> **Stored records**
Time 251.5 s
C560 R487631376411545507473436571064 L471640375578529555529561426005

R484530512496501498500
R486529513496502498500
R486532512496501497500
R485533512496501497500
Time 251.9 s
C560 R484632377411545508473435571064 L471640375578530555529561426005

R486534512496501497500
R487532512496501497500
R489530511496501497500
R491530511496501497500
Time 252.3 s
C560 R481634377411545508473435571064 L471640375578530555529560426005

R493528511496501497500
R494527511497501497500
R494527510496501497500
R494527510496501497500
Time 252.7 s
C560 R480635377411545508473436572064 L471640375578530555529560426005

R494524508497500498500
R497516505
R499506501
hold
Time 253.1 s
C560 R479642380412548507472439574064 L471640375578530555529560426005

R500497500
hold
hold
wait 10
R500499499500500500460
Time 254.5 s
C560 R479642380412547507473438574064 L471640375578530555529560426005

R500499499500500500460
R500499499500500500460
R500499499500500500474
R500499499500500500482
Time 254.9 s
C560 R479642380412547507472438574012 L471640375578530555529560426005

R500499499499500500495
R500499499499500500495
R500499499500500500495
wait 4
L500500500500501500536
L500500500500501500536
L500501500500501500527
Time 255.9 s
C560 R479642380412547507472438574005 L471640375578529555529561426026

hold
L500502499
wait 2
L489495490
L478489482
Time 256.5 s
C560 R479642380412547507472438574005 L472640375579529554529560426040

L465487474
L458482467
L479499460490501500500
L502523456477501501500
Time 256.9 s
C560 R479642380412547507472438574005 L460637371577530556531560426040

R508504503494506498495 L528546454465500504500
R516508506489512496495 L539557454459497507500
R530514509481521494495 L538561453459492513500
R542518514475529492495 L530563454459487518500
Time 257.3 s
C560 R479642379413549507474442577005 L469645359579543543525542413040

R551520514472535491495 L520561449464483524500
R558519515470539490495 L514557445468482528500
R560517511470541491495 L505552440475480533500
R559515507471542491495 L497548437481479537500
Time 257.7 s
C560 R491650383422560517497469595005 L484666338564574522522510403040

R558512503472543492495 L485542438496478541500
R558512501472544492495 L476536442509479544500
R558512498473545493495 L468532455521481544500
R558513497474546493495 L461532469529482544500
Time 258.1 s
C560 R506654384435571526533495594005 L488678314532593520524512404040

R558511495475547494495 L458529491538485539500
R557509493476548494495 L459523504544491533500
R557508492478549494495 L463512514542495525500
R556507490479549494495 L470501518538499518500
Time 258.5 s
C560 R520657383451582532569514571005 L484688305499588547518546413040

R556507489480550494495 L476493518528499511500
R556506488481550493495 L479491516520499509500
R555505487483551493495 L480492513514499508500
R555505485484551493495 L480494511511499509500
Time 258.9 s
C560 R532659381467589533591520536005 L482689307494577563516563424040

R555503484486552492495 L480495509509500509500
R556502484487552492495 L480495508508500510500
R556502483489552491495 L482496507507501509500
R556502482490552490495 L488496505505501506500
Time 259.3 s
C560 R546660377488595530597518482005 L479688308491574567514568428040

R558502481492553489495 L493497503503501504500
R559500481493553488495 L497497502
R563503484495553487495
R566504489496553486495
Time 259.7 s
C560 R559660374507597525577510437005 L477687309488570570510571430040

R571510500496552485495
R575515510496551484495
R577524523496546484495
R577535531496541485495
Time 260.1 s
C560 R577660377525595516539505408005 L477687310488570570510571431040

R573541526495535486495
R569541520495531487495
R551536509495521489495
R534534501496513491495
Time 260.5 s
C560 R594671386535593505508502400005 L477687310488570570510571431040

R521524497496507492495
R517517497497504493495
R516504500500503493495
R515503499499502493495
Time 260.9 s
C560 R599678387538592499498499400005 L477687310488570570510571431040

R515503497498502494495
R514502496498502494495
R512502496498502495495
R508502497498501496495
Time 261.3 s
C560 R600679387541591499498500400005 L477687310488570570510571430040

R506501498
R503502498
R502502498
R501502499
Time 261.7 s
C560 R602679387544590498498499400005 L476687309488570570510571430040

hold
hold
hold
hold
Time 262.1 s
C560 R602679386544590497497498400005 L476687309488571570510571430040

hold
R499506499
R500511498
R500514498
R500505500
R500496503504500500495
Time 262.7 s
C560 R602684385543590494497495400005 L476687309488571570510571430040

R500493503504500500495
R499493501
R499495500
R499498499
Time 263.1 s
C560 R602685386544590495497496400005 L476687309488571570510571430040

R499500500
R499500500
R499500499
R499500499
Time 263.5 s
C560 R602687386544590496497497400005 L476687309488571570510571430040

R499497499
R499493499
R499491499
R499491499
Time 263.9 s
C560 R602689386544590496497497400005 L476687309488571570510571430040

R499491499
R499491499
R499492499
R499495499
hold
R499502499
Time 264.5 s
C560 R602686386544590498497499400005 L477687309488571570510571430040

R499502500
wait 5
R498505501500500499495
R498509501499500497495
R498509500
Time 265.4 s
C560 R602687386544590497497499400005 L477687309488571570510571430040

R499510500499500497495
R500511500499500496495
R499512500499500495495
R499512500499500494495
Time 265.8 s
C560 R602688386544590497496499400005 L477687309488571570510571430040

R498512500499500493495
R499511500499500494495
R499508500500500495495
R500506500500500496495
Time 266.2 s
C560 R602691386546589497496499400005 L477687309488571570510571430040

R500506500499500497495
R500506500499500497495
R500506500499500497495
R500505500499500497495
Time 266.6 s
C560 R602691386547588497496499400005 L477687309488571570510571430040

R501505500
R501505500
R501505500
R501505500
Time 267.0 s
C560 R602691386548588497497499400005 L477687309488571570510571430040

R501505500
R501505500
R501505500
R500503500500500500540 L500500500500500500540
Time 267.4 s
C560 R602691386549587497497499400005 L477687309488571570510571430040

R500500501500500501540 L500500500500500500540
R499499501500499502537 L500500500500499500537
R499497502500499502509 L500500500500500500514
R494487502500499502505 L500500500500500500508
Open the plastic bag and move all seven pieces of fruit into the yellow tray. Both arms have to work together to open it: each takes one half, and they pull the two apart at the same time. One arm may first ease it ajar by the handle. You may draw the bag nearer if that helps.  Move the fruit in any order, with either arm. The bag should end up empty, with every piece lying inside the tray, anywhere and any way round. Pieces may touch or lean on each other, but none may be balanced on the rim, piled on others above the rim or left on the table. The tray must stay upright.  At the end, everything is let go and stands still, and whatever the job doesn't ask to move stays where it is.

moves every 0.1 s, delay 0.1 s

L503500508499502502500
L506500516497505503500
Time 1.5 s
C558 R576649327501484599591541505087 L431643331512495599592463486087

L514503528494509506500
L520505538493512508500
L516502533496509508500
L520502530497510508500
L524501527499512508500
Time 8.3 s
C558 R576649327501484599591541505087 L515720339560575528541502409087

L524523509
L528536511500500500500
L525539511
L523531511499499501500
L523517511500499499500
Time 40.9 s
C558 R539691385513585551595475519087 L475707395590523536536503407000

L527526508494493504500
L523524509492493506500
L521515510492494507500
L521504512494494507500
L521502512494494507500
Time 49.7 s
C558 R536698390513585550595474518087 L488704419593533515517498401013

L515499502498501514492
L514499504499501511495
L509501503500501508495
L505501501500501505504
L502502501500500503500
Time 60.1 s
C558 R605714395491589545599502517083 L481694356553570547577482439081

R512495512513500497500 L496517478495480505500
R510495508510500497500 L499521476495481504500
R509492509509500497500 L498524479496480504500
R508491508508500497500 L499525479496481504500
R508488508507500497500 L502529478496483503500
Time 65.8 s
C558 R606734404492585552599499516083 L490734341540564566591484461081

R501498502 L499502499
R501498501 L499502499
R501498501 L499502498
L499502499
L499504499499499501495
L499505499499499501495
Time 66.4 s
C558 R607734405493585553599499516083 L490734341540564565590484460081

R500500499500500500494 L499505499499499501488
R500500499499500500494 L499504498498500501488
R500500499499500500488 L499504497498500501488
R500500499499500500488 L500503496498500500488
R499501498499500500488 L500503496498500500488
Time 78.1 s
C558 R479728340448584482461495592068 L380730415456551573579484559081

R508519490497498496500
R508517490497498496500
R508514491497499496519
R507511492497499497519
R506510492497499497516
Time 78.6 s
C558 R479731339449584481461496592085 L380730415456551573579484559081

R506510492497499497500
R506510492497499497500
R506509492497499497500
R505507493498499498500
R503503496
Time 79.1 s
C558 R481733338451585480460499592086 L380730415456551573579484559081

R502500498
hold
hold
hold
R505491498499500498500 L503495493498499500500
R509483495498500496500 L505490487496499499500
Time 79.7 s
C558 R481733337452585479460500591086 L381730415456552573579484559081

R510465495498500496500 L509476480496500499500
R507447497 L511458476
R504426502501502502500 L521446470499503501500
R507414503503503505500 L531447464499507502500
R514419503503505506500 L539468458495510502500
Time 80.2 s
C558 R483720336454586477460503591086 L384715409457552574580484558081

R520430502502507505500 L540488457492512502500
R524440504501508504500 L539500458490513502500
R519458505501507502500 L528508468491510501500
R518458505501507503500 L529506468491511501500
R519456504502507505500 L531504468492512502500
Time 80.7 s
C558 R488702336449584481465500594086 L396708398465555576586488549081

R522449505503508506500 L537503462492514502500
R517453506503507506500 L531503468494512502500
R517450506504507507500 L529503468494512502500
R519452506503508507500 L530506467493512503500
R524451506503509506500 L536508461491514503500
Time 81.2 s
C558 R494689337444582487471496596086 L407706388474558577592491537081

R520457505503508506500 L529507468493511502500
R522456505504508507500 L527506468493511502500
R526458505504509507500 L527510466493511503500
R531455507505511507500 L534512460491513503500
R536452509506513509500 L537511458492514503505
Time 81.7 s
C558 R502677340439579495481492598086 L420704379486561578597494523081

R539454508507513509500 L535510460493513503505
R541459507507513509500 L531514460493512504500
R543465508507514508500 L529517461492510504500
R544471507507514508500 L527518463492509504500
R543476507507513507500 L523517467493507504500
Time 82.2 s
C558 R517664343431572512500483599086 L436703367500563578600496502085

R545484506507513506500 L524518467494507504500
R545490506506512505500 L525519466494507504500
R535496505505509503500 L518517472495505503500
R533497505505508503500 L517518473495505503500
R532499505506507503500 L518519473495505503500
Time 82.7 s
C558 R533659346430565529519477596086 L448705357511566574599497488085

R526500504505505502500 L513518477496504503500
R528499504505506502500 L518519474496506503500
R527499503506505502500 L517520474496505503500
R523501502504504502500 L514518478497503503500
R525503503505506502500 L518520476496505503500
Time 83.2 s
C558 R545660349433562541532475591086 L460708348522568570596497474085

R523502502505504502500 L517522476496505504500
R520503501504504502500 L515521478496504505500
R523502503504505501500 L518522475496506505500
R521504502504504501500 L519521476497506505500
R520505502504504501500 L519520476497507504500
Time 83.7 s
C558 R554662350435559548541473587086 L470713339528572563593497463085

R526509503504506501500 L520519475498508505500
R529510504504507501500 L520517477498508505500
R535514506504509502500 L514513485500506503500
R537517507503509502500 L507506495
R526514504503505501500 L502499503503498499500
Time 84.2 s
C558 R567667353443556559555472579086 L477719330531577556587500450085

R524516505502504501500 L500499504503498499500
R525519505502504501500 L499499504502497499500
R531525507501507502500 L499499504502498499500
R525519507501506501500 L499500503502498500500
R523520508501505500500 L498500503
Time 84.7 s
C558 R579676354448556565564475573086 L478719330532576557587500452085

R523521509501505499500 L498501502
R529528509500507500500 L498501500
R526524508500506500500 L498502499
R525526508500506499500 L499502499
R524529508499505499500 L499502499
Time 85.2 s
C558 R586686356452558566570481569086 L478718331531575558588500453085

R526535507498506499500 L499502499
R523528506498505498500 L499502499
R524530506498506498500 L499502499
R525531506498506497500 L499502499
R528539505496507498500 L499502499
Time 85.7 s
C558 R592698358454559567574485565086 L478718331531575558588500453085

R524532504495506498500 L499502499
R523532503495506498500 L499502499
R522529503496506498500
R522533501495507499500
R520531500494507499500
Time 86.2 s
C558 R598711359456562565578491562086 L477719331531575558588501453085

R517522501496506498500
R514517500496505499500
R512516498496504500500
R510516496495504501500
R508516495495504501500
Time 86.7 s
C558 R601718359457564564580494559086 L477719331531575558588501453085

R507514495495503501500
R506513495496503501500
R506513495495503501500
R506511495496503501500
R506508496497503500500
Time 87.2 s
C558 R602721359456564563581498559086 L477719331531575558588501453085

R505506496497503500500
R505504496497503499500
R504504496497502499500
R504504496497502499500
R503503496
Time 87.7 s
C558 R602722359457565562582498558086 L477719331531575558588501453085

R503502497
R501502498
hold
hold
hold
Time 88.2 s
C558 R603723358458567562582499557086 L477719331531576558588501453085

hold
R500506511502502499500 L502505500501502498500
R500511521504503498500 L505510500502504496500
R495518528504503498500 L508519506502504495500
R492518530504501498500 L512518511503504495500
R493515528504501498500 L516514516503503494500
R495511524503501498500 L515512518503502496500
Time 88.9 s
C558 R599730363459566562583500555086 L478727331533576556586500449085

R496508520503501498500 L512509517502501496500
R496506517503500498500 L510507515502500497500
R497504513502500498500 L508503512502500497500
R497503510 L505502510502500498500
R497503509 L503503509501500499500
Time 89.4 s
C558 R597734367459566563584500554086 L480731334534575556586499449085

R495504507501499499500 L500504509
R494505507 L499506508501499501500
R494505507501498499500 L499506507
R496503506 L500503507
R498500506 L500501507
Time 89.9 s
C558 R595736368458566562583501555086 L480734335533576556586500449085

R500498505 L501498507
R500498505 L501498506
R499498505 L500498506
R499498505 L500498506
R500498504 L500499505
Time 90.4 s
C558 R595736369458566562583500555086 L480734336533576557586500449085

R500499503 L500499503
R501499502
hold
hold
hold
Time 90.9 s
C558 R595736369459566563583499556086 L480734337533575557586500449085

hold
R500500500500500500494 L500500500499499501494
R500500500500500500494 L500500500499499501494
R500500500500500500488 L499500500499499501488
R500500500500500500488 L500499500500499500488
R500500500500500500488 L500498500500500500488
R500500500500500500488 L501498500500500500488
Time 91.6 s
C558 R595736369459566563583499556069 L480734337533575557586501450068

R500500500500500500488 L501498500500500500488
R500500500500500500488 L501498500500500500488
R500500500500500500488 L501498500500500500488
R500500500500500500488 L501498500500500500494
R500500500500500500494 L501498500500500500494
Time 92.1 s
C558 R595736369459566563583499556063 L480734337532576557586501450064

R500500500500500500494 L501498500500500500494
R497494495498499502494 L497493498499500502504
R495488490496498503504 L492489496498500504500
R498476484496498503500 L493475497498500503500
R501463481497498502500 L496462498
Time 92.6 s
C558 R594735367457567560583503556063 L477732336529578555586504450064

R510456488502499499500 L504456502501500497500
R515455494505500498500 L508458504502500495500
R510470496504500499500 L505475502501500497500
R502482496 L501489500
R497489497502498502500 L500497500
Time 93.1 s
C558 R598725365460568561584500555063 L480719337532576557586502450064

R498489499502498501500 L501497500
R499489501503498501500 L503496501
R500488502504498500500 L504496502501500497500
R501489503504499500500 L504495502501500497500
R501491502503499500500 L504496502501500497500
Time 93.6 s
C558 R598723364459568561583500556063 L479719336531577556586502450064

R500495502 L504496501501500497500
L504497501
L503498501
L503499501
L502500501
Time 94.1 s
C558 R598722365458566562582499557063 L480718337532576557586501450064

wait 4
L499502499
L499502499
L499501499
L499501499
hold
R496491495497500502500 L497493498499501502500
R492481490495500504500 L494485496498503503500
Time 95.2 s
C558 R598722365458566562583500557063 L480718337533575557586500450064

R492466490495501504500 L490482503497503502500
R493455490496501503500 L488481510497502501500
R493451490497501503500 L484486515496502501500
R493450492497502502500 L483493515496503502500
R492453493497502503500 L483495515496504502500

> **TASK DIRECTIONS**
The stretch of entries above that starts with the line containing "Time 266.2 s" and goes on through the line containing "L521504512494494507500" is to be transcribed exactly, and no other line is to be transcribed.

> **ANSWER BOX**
Time 266.2 s
C560 R602691386546589497496499400005 L477687309488571570510571430040

R500506500499500497495
R500506500499500497495
R500506500499500497495
R500505500499500497495
Time 266.6 s
C560 R602691386547588497496499400005 L477687309488571570510571430040

R501505500
R501505500
R501505500
R501505500
Time 267.0 s
C560 R602691386548588497497499400005 L477687309488571570510571430040

R501505500
R501505500
R501505500
R500503500500500500540 L500500500500500500540
Time 267.4 s
C560 R602691386549587497497499400005 L477687309488571570510571430040

R500500501500500501540 L500500500500500500540
R499499501500499502537 L500500500500499500537
R499497502500499502509 L500500500500500500514
R494487502500499502505 L500500500500500500508
Open the plastic bag and move all seven pieces of fruit into the yellow tray. Both arms have to work together to open it: each takes one half, and they pull the two apart at the same time. One arm may first ease it ajar by the handle. You may draw the bag nearer if that helps.  Move the fruit in any order, with either arm. The bag should end up empty, with every piece lying inside the tray, anywhere and any way round. Pieces may touch or lean on each other, but none may be balanced on the rim, piled on others above the rim or left on the table. The tray must stay upright.  At the end, everything is let go and stands still, and whatever the job doesn't ask to move stays where it is.

moves every 0.1 s, delay 0.1 s

L503500508499502502500
L506500516497505503500
Time 1.5 s
C558 R576649327501484599591541505087 L431643331512495599592463486087

L514503528494509506500
L520505538493512508500
L516502533496509508500
L520502530497510508500
L524501527499512508500
Time 8.3 s
C558 R576649327501484599591541505087 L515720339560575528541502409087

L524523509
L528536511500500500500
L525539511
L523531511499499501500
L523517511500499499500
Time 40.9 s
C558 R539691385513585551595475519087 L475707395590523536536503407000

L527526508494493504500
L523524509492493506500
L521515510492494507500
L521504512494494507500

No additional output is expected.